MLSecOps responsibilities span across multiple roles involved in the AI/ML development life cycle. As all ML begins with data, data engineers play an important role in ensuring security through data governance. In the first phase of the life cycle, data engineers validate the integrity of training data. This validation step is especially critical given training data is often pulled from open-source or third-party data providers.14 During the later inference phase, data engineers employ detection and classification techniques to identify potential adversarial inputs and protect model integrity. Data scientists build security into the models by design. As part of the development process, they employ privacy-enhancing techniques such as differential privacy, a mathematical method for ensuring individual data points cannot be extracted from a data set. The role of data scientists also extends into the inference phase as they examine model outputs to detect vulnerabilities. For example, a data scientist may examine a model explainability plot, or a visual representation of model performance, to better understand the model’s underlying mechanisms and thus potential security vulnerabilities regarding how it handles edge cases. ML engineers further secure the life cycle through use of encryption techniques to protect data integrity throughout as well as validating the security of software and hardware components used during both the training and inference phases. Business analysts also have a role to play by setting strong policies around data and model protection, ensuring sourcing hardware from preapproved manufacturers. Further, to minimize leakage of sensitive data and proprietary ML models, they monitor externally published information to protect against reconnaissance efforts intend on informing model attacks. Throughout the life cycle, analysts consider vulnerabilities within the process that could be addressed through technical or nontechnical solutions and apply risk-quantification and benchmarking practices.
Set security standards and bring in the specialists
As part of model governance, organizations should develop and maintain a counter–adversarial AI framework. Dependent on the type of ML systems and applications an organization uses, different levels of defense and privacy thresholds may be warranted. Organizations can start with an assessment of AI projects, identifying those that involve critical systems and data and base recommendations on quantitative evidence. Currently, much of the evidence available about AI threats is based on academic metrics that are not always relevant in actual operations. Organizations should invent ways to measure both the vulnerability and the potential impact of adversaries attacking real-world systems.

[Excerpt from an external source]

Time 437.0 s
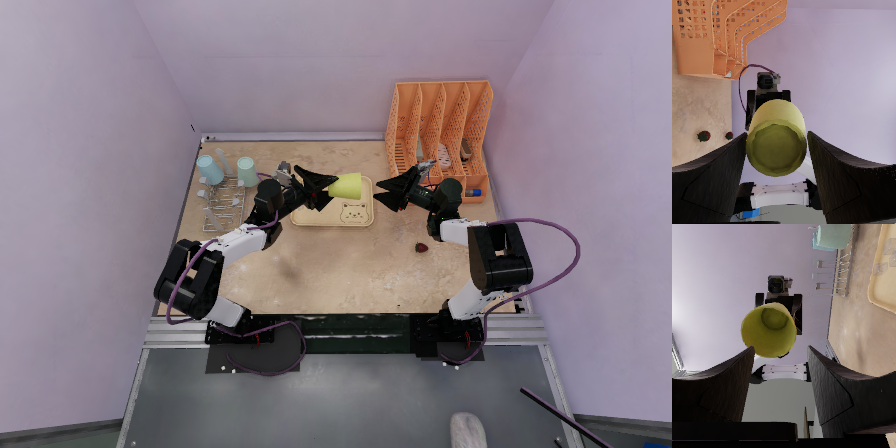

Chief security officers, chief data officers, and other C-suite executives focused on AI should be proactive to ensure their organizations are using leading technologies in a rapidly evolving field. This includes understanding and evaluating the ecosystem for adversarial AI solutions when budgeting for investments. Although a small portion of funding is going toward AI/ML security research and infrastructure development, many private companies, academia, and governments are developing and investing in solutions to combat adversarial AI attacks. Academia and big tech lead the way in maintaining open-source libraries as well as through the publication of threat databases.
For example, in academia, researchers at Johns Hopkins University developed a set of tools called TrojAI to help test the robustness of ML models and protect them from trojan attacks. These tools generate data sets and models with trojans to test ML models quickly and at scale.15 In MIT’s Computer Science and Artificial Intelligence Laboratory, researchers developed a tool called TextFooler that uses adversarial text to test robustness of natural language models.16 Other popular open source frameworks—such as the Adversarial Threat Landscape for AI Systems (ATLAS), developed by MITRE with support from Microsoft and a broad coalition of private sector companies—use real-world examples to catalog possible attacks and corresponding defenses across multiple industry verticals.17
As the landscape of both adversarial attacks and defenses is rapidly evolving, organizations should invest in AI red teaming. Originating in the cybersecurity field, a "red team" (or "ethical hacker”) works to expose vulnerabilities with the objective of making a system stronger. These teams should operate independently to assure an objective review as a red team must be able to keep sensitive data secure, while being transparent about identifying risks. “Red teaming” is new to AI but can be traced back to stress testing exercises completed by the Department of Defense back in the 1960s largely for cybersecurity. Now, many large tech companies employ AI red teams to look for AI security vulnerabilities (figure 4).
The composition of a red team will depend on the needs of the organization. It may consist of software developers and data scientists or those more focused on human factors or insider threats. If an organization uses multiple models trained on datasets with the same distribution (often the case for large computer vision or language models), an adversarial AI specialist would be able to identify vulnerabilities to highly transferable attacks. However, with unique tabular data (rows and columns), launching a successful attack would require more brute force trial-and-error and would not require an expert.